The Financial Reporting Council (FRC) recently announced plans to overhaul corporate governance in the UK and in addition published guidance for auditors – the first of its kind in the UK – to help improve how they exercise professional judgement. These have been issued when progress is being made on the long-awaited reform of audit regulation and corporate governance.
The FRC’s earlier consultation on ISA600 (group audits) with a focus on “misstatement at the financial statement level” and the “need for robust communication between group and component auditors” was accompanied by the International Auditing and Assurance Standards Board’s (IAASB) review on ISA 570 (Revised), “Going Concern”, which aims to, among other things, to “enhance transparency with respect to the auditor’s responsibilities”.
Reviews such as these are timely and welcomed. Those audits which have made headlines recently in the UK are from accounts filed before the pandemic took hold in early 2020, supposedly when all the necessary checks and balances were in place and working practices firmly established.

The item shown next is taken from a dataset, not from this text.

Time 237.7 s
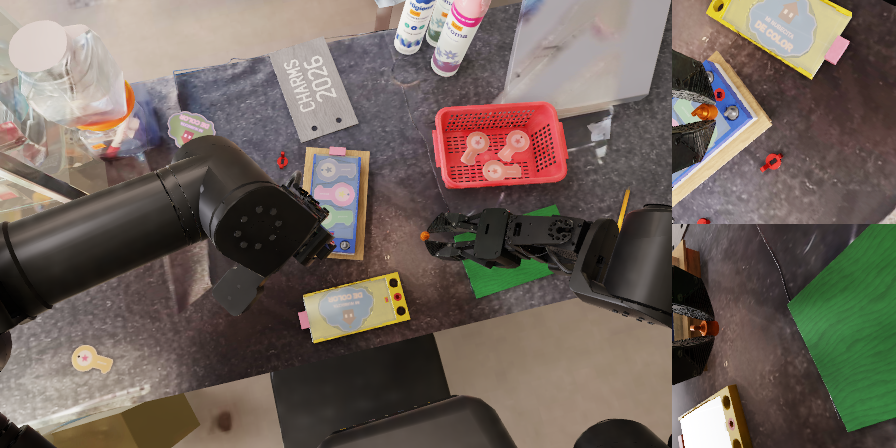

Consultations such as these, and revisiting standards at regular intervals in general, provide an opportunity to learn from past experiences and improve guidance for the future, particularly if they were found to be lacking in guidance or to be inadequate at addressing situations that were not envisaged when the standards were drafted or last updated, which in some cases can be a considerable time ago.
Pandemic pressures
In terms of lessons learned, the pandemic didn’t just appear all at once, it moved around the globe and with it so too did the various restrictions, which posed significant challenges for auditors of groups with international operations who were unable to visit relevant management, counterparts and assess physical assets. Instead, they were forced to work remotely, relying on video calls and telephone conversations with senior management.
Working practices changed and with it controls, checks and balances were altered, replaced, or ripped up altogether by auditor clients’ management teams and staff, often in an incredibly short space of time, increasing the risk of errors and potentially fraud, intentional or otherwise. Looking further back, during the Great Financial Crisis (GFC) of 2007/8, there was a significant rise in middle management committing fraud as they fought to maintain their living standards as bonuses fell and jobs were lost.
Whose fault is it anyway?
This raises the important question of whether the existing expectations of auditors and regulators are reasonable in these extreme situations, and is there a widening gap between the heightened expectations on audit quality, particularly where public interest entities (PIEs) and their statutory auditors are involved?
Perhaps there is a new level of uncertainty which has to be reflected in accounts which is not currently in line with existing guidance, scepticism and stakeholders’ expectations. Or do they need to be reminded that management and auditors alike do not have crystal balls, and simply because a company fails doesn’t necessarily mean that someone was negligent or failed to be sceptical?
Where the industry did respond to the sudden change in operating conditions, guidance for companies and auditors was arguably rushed out, without an adequate review process. For example, on the accounting guidance for leases and government Covid-19 support.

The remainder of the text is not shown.